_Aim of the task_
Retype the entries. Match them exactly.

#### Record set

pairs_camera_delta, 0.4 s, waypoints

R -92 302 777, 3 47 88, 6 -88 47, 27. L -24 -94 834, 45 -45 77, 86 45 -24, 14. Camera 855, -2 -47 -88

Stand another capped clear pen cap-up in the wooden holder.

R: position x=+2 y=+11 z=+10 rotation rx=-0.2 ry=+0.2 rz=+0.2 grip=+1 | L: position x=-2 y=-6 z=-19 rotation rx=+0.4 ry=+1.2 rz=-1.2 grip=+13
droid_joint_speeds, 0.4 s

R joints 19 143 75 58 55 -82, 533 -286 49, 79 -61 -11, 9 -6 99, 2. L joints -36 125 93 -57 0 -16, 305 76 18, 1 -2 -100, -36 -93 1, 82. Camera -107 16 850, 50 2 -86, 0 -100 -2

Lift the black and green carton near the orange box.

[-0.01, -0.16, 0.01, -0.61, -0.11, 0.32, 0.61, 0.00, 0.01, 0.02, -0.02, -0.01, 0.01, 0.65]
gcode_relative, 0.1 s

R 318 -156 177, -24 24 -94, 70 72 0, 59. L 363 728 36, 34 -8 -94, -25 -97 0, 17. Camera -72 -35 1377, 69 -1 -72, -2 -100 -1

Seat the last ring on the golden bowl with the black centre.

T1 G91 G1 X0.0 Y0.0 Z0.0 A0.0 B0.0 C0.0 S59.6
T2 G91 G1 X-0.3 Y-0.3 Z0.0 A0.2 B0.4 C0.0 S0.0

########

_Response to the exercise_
pairs_camera_delta, 0.4 s, waypoints

R -92 302 777, 3 47 88, 6 -88 47, 27. L -24 -94 834, 45 -45 77, 86 45 -24, 14. Camera 855, -2 -47 -88

Stand another capped clear pen cap-up in the wooden holder.

R: position x=+2 y=+11 z=+10 rotation rx=-0.2 ry=+0.2 rz=+0.2 grip=+1 | L: position x=-2 y=-6 z=-19 rotation rx=+0.4 ry=+1.2 rz=-1.2 grip=+13
droid_joint_speeds, 0.4 s

R joints 19 143 75 58 55 -82, 533 -286 49, 79 -61 -11, 9 -6 99, 2. L joints -36 125 93 -57 0 -16, 305 76 18, 1 -2 -100, -36 -93 1, 82. Camera -107 16 850, 50 2 -86, 0 -100 -2

Lift the black and green carton near the orange box.

[-0.01, -0.16, 0.01, -0.61, -0.11, 0.32, 0.61, 0.00, 0.01, 0.02, -0.02, -0.01, 0.01, 0.65]
gcode_relative, 0.1 s

R 318 -156 177, -24 24 -94, 70 72 0, 59. L 363 728 36, 34 -8 -94, -25 -97 0, 17. Camera -72 -35 1377, 69 -1 -72, -2 -100 -1

Seat the last ring on the golden bowl with the black centre.

T1 G91 G1 X0.0 Y0.0 Z0.0 A0.0 B0.0 C0.0 S59.6
T2 G91 G1 X-0.3 Y-0.3 Z0.0 A0.2 B0.4 C0.0 S0.0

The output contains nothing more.